Radek occupait dans l’Internationale une position particulière. Il était Polonais, avait surtout milité en Allemagne et maintenant il était plus ou moins russifié. Il avait la réputation d’un journaliste brillant et informé, mais il n’était pas rare d’entendre formuler des remarques désobligeantes quant à son comportement dans les groupements où il avait travaillé. Au cours des réunions intimes de la commission, et plus tard à l’Exécutif de l’Internationale communiste, j’eus l’occasion de le bien connaître. Après notre première rencontre au Comité exécutif, il m’avait demandé d’aller le voir à son bureau de l’Internationale, installée alors dans l’immeuble de l’ancienne ambassade d’Allemagne, la maison où l’ambassadeur von Mirbach avait été assassiné par le socialiste-révolutionnaire Bloumkine. Il prétendait connaître le français, mais en tout cas il ne le parlait pas et notre conversation eut lieu en anglais. Durant un récent emprisonnement en Allemagne, il avait, croyait-il, perfectionné sa connaissance de l’anglais ; il avait peut-être appris à le lire, mais la langue qu’il parlait était effroyable ; il était cependant le seul à ne pas s’en apercevoir, car il s’exprimait avec son assurance habituelle. Pour cette première rencontre il s’était mis en frais d’amabilité, et après m’avoir demandé quelques informations sur le mouvement français, il parla de ses récents travaux, notamment d’une étude sur Bakounine. “ Dans ma prison, dit-il, j’ai relu les principaux écrits de Bakounine et j’ai acquis la conviction que le jugement que nous, social-démocrates, portions sur lui, était en bien des points erroné. C’est un travail qu’il faut reprendre. ” J’avais l’impression d’une concession imprévue au syndicalisme et à l’anarchisme qui plaçaient Bakounine parmi leurs grands précurseurs.

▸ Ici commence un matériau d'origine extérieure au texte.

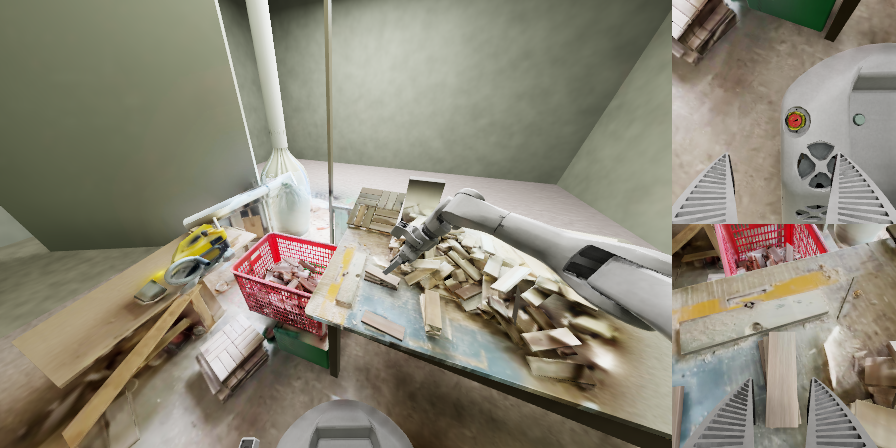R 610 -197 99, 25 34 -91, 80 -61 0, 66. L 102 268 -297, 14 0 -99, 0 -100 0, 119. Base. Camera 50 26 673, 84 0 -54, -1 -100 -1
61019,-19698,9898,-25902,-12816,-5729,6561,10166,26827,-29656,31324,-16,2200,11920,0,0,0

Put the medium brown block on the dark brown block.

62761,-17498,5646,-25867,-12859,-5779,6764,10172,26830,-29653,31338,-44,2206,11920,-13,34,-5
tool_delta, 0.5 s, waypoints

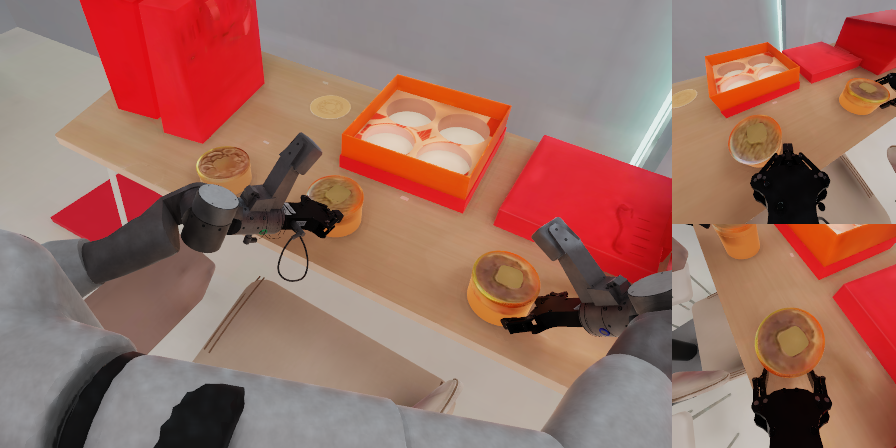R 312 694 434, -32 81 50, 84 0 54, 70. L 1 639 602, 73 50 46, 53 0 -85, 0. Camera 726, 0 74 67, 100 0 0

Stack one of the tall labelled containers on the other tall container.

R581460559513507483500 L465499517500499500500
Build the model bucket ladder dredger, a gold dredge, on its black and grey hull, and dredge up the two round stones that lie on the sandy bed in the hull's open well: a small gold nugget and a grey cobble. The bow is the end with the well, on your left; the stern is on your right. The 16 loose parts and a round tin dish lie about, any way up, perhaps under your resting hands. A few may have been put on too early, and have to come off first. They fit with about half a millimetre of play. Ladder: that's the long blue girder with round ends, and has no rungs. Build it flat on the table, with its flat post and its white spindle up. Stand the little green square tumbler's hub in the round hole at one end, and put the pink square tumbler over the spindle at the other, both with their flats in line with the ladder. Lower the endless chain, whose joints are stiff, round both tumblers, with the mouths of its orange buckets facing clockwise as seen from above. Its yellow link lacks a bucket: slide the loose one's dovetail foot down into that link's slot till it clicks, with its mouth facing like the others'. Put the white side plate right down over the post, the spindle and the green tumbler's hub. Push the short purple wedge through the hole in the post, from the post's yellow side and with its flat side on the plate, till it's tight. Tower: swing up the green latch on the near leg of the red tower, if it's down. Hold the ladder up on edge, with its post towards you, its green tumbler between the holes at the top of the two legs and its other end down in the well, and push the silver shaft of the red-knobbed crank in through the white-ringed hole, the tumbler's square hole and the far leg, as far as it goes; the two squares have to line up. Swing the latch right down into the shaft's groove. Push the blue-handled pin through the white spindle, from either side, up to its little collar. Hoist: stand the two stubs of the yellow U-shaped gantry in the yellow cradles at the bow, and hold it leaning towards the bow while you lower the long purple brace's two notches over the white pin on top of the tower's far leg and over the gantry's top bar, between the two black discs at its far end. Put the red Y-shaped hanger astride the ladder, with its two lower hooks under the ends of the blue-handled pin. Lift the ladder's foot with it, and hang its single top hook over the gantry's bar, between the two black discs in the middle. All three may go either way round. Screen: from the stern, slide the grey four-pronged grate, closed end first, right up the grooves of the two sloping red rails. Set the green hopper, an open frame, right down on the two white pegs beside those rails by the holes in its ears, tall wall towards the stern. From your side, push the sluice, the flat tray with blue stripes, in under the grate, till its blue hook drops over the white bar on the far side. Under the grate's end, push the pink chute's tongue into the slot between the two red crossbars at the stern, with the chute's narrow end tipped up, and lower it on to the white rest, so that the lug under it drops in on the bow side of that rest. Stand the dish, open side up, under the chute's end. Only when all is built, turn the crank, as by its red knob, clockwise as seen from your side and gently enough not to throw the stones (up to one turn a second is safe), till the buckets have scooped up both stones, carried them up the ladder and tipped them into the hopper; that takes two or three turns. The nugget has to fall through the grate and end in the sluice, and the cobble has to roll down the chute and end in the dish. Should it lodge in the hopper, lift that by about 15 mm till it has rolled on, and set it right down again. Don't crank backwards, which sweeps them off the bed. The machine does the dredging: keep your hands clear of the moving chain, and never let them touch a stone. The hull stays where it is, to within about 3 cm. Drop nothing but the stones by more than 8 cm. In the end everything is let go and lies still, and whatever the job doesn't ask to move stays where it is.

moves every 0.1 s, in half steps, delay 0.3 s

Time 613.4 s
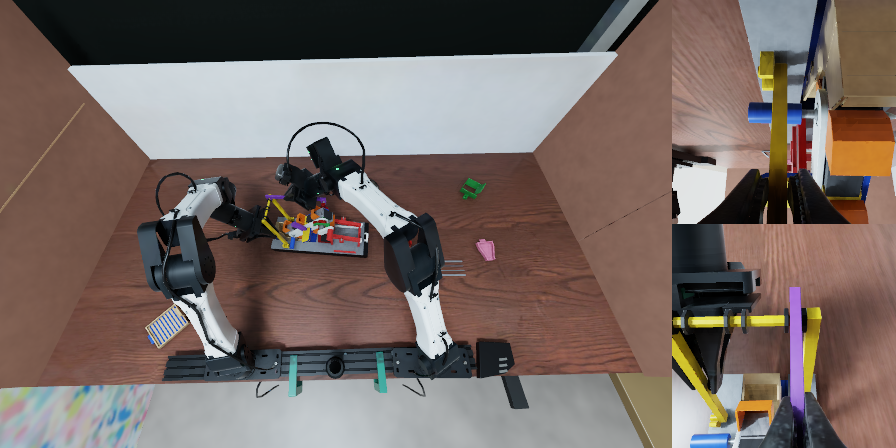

Revenant aux choses de France, il me demanda mon opinion sur les dirigeants du Parti socialiste français, en particulier sur Cachin et Frossard, et sur leur mission d’information. Il connaissait Francis Delaisi par son ouvrage sur La démocratie et les financiers, me questionna sur son activité présente et sur sa position pendant la guerre, sur la possibilité de l’amener au communisme. Je dus répondre que je n’en savais rien ; Delaisi était resté silencieux pendant la guerre dont il avait cependant annoncé l’approche, et assez exactement le caractère, dans sa brochure La guerre qui vient.

Notre tâche, à la commission, était assez facile ; les délégués qui nous soumettaient leur mandat étaient presque tous connus ; il n’y eut guère de contestations ; seulement un incident de peu d’importance au sujet de la délégation française. Jacques Sadoul et Henri Guilbeaux avaient participé au premier congrès. Guilbeaux, considéré comme représentant de la “ gauche française de Zimmerwald ”, avec voix délibérative ; Sadoul, mandaté par le groupe communiste de Moscou, avait été admis avec voix consultative. Fallait-il les inclure tous les deux dans la délégation ? J’étais alors le seul délégué ayant un mandat du Comité de la 3e Internationale. J’estimais que Guilbeaux, par l’action qu’il avait menée en Suisse, était qualifié pour recevoir un mandat avec voix délibérative, tandis que Sadoul, qui se rattachait au Parti socialiste et n’avait été qu’un rallié de circonstance, aurait seulement voix consultative. Cette proposition n’avait guère plu à Radek - il détestait Guilbeaux pour des raisons personnelles ; il en avait avisé Sadoul qui nous envoya une vive protestation. On mit finalement Guilbeaux et Sadoul sur le même plan : délégués avec voix consultative, ce dont ils ne furent satisfaits ni l’un ni l’autre.